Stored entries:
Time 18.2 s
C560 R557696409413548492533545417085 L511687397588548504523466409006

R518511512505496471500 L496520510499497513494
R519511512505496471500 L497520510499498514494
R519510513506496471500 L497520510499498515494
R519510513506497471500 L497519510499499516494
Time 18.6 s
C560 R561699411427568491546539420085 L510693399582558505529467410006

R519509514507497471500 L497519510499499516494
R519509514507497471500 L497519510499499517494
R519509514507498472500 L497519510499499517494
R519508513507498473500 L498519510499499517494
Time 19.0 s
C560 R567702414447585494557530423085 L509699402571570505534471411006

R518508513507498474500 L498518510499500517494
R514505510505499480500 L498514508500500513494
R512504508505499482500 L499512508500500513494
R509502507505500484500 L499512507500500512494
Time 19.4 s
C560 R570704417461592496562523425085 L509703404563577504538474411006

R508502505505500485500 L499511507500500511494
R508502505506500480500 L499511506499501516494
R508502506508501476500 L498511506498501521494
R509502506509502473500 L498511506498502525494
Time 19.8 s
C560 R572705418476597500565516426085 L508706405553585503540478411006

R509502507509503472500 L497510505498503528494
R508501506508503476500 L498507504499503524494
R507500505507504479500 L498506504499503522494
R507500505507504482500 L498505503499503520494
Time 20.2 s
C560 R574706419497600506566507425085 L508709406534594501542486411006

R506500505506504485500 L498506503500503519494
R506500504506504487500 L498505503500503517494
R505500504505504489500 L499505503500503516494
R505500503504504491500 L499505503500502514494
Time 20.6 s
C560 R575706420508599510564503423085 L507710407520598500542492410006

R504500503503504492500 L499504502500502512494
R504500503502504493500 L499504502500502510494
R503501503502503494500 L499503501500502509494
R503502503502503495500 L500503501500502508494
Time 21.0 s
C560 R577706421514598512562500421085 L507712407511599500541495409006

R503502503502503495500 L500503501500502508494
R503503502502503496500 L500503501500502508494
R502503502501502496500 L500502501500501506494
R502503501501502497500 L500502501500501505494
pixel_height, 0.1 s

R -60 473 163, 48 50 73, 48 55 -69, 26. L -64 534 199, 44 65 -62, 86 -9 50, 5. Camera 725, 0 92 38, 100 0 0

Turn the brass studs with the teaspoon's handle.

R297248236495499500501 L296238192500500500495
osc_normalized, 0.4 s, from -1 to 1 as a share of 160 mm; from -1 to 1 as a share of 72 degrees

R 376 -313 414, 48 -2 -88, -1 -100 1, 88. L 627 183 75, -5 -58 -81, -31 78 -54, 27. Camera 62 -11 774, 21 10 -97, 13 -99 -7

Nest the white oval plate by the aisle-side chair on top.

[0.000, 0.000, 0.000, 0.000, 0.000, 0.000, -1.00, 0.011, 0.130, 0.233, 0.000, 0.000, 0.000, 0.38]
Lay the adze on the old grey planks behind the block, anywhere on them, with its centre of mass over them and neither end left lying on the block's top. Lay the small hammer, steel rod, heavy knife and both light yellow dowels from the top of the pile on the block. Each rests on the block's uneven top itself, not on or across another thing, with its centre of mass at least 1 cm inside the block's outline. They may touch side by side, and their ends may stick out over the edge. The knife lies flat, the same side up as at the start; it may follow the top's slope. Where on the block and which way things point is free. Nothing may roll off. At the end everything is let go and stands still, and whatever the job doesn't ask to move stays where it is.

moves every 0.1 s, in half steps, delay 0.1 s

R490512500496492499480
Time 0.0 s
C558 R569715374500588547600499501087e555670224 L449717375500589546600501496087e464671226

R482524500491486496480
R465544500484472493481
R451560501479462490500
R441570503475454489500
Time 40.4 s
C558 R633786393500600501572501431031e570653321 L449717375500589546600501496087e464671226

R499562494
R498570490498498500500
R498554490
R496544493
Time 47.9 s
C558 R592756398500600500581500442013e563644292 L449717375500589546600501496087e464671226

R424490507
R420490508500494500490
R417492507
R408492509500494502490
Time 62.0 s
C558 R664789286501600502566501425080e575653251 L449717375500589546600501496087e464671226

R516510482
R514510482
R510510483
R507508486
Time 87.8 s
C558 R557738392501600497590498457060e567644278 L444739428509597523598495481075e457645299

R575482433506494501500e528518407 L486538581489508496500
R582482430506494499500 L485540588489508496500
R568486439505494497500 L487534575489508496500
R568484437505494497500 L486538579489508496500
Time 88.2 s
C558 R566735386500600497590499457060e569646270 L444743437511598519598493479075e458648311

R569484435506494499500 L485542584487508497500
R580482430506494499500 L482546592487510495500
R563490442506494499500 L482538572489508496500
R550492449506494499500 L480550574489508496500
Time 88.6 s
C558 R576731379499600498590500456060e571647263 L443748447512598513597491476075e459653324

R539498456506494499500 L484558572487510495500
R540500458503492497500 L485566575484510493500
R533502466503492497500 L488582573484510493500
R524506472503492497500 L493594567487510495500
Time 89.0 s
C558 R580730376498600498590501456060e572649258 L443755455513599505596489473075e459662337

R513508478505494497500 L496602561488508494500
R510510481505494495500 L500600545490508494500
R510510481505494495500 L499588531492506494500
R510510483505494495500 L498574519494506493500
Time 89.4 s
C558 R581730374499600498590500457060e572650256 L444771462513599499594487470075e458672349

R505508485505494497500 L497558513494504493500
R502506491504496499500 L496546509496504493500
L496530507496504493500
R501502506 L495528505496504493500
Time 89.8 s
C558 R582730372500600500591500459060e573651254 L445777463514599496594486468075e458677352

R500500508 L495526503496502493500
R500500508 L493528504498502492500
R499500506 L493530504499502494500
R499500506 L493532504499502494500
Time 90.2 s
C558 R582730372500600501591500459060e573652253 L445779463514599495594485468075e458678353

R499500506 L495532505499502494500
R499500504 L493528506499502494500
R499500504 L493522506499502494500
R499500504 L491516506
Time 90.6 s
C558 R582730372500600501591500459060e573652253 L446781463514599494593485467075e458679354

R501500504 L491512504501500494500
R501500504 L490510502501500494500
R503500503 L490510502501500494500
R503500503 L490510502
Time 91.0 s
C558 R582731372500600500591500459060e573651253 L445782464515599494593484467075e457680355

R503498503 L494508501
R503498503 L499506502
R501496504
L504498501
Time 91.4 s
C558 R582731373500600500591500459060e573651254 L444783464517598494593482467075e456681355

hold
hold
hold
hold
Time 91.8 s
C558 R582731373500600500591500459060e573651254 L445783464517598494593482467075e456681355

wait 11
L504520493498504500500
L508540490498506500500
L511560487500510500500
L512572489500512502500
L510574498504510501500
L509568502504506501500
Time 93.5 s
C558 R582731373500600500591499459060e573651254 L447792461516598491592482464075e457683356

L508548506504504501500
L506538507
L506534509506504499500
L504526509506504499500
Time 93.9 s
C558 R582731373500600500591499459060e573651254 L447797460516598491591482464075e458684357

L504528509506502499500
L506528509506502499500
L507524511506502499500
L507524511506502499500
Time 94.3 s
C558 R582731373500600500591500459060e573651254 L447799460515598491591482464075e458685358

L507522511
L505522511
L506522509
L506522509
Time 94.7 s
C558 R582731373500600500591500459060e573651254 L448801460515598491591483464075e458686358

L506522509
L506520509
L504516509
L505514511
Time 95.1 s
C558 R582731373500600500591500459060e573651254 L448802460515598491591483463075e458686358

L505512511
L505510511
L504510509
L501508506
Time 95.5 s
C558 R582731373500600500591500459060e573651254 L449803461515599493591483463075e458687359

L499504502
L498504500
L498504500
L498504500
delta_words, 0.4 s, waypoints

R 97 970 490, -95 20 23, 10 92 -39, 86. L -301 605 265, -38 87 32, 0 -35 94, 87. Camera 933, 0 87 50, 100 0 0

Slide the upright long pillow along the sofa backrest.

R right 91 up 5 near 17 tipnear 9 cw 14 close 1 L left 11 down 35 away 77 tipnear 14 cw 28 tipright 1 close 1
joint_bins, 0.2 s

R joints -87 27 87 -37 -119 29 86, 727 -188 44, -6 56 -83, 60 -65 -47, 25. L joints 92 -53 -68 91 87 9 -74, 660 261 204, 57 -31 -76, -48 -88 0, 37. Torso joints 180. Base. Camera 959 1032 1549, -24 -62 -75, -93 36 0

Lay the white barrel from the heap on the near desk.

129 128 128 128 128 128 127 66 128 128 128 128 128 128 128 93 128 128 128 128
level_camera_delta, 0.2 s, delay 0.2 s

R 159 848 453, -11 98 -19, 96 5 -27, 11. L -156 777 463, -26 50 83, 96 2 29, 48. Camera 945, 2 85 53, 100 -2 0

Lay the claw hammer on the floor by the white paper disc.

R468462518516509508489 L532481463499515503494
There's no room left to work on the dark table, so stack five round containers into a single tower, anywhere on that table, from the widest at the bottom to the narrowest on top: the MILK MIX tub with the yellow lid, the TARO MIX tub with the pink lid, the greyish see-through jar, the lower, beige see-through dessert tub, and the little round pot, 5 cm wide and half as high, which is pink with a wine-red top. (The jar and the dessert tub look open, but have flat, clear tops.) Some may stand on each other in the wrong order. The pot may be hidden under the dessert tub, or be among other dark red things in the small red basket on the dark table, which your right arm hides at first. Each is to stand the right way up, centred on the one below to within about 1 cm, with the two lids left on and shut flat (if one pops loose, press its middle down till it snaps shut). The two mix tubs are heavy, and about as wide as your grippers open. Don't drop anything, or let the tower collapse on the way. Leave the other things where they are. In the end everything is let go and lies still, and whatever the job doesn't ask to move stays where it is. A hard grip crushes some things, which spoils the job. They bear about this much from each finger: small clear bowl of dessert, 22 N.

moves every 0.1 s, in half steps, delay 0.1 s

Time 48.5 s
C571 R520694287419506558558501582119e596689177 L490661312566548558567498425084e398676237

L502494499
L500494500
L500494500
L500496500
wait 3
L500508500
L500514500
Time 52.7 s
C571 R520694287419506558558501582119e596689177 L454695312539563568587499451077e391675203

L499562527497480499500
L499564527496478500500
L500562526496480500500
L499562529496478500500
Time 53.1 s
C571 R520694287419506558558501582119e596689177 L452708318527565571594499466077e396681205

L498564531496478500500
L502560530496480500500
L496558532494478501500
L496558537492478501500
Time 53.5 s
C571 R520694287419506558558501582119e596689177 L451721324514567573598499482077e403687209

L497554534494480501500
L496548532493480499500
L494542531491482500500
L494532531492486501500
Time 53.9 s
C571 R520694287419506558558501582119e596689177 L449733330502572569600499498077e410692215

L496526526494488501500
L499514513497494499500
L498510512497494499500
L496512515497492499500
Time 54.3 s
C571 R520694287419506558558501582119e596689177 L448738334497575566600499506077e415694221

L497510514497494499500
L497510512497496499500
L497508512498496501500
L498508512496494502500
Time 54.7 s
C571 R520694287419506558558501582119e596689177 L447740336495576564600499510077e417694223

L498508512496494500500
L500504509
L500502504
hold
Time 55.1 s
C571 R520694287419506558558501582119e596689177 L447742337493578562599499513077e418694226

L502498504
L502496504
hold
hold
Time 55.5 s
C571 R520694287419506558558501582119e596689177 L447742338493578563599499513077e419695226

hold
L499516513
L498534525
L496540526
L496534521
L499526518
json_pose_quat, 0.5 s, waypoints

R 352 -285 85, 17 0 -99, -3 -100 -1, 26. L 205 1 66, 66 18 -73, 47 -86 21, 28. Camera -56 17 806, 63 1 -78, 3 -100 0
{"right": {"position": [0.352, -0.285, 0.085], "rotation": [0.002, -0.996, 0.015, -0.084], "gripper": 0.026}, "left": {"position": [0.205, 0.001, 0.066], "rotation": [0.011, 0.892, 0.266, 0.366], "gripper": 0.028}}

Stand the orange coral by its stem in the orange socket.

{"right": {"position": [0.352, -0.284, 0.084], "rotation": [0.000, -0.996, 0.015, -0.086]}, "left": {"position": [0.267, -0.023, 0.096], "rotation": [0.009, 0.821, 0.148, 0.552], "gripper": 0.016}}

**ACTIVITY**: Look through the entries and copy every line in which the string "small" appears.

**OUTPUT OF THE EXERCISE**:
Lay the adze on the old grey planks behind the block, anywhere on them, with its centre of mass over them and neither end left lying on the block's top. Lay the small hammer, steel rod, heavy knife and both light yellow dowels from the top of the pile on the block. Each rests on the block's uneven top itself, not on or across another thing, with its centre of mass at least 1 cm inside the block's outline. They may touch side by side, and their ends may stick out over the edge. The knife lies flat, the same side up as at the start; it may follow the top's slope. Where on the block and which way things point is free. Nothing may roll off. At the end everything is let go and stands still, and whatever the job doesn't ask to move stays where it is.
There's no room left to work on the dark table, so stack five round containers into a single tower, anywhere on that table, from the widest at the bottom to the narrowest on top: the MILK MIX tub with the yellow lid, the TARO MIX tub with the pink lid, the greyish see-through jar, the lower, beige see-through dessert tub, and the little round pot, 5 cm wide and half as high, which is pink with a wine-red top. (The jar and the dessert tub look open, but have flat, clear tops.) Some may stand on each other in the wrong order. The pot may be hidden under the dessert tub, or be among other dark red things in the small red basket on the dark table, which your right arm hides at first. Each is to stand the right way up, centred on the one below to within about 1 cm, with the two lids left on and shut flat (if one pops loose, press its middle down till it snaps shut). The two mix tubs are heavy, and about as wide as your grippers open. Don't drop anything, or let the tower collapse on the way. Leave the other things where they are. In the end everything is let go and lies still, and whatever the job doesn't ask to move stays where it is. A hard grip crushes some things, which spoils the job. They bear about this much from each finger: small clear bowl of dessert, 22 N.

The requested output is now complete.